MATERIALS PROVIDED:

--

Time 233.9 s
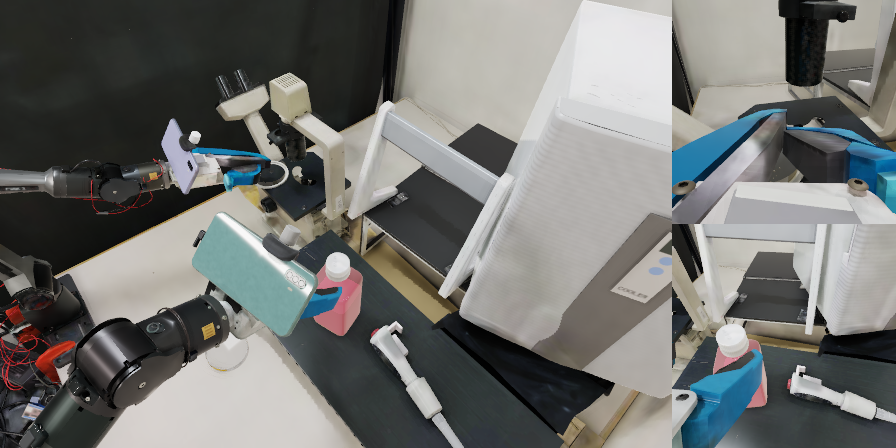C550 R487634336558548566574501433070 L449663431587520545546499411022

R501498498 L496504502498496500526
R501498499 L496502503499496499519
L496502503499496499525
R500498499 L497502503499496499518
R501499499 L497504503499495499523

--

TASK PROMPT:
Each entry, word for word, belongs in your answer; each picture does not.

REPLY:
Time 233.9 s
C550 R487634336558548566574501433070 L449663431587520545546499411022

R501498498 L496504502498496500526
R501498499 L496502503499496499519
L496502503499496499525
R500498499 L497502503499496499518
R501499499 L497504503499495499523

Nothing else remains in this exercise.